Oruç aruoba Kimdir?
Oruç Aruoba, çağdaş Türk şiirinin önemli isimlerinden biridir. 1948 yılında Sivas’ta doğmuştur. Şair, yazar ve akademisyen kimliğiyle tanınmaktadır.
Oruç Aruoba, şiire erken yaşlarda ilgi duymaya başlamış ve ilk şiirlerini 1960’lı yıllarda kaleme almıştır. 1970’li yıllardan itibaren şiir kitapları yayımlamaya başlayan Aruoba, şiirlerinde sade bir dil kullanmış ve gündelik hayattan izlenimleri işlemiştir.
Aruoba’nın öne çıkan şiir kitapları arasında “Güneşin Ölümü” (1974), “Kuyucaklı Yusuf” (1977), “Kirli Mendil” (1985), “Anneme Mektuplar” (1989), “Şiir Kalıntıları” (1995) ve “Bütün Şiirler” (2008) sayılabilir. Şiirlerinde sıklıkla yalnızlık, aşk, ölüm ve doğa temalarını işlemiştir.
Akademik kariyerinde de başarılı olan Oruç Aruoba, uzun yıllar Hacettepe Üniversitesi Türk Dili ve Edebiyatı Bölümü’nde öğretim üyesi olarak görev yapmıştır. Şiir üzerine çalışmalar yapmış ve şiir derslerinin yanı sıra, Türk şiirinin gelişimine katkıda bulunmuştur.
Aruoba, şiirlerinin yanı sıra roman ve öykü gibi diğer edebi türlerde de eserler vermiştir. “Yusufçuklar” adlı romanı ve “Güz Öyküleri” adlı öykü kitabı bunlardan bazılarıdır. Ayrıca akademik çalışmaları ve şiir üzerine eleştiri yazılarıyla da tanınmaktadır.
Çok sayıda ödül ve nişan alan Oruç Aruoba, Türk şiirinin önemli bir temsilcisi olarak kabul edilmektedir. Şiirleri basitlik, yalınlık ve samimiyetiyle dikkat çekmektedir.
Oruç aruoba Sözleri
“Şiir, bir buluttur, akan bir ırmaktır, kalabalıktır aynı zamanda şiir.”
“Dünyaya gelişimiz ve ölümümüz bir mucizedir. Aramızda akan zaman ise şiirdir.”
“Kelimeler ve sayılar, insanlığın en büyük keşfidir. İkisi bir araya geldiğinde şiir olur.”

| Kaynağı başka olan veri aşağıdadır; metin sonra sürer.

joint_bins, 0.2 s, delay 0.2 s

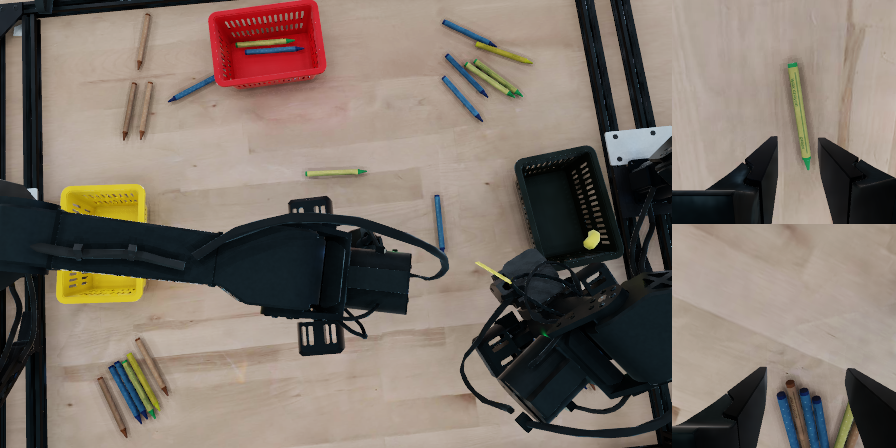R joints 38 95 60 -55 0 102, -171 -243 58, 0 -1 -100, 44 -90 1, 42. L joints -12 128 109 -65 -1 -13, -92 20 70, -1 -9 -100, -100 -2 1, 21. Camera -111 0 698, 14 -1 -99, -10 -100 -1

“Şiir, bir vazodaki çiçekler gibidir. Onları suladıkça daha güzel açar.”
“Şiirin tek bir tanımı yoktur. O, kişiden kişiye değişen bir iksirdir.”
“Bütün gücümüzü şiirden alırız. Şiir, hayatın ta kendisidir.”
“Şiir, sonsuzluğa açılan bir kapıdır. Oradan geçenler, hiç ölmez.”
“Şiir, bir hikayenin başlangıcıdır. Bir hikayenin sonu da şiirdir.”
“Şiir, tüm dünyaları birleştirendir. O olmasa, biz de olmazdık.”
“Şiir yazmak, bir kuşun ötüşünü dinlemek gibidir. Sonsuz bir hazzı vardır.”
“Şiir, insanın kendi içindeki sesi duymasıdır. Kendi sesini duymayandan şair olmaz.”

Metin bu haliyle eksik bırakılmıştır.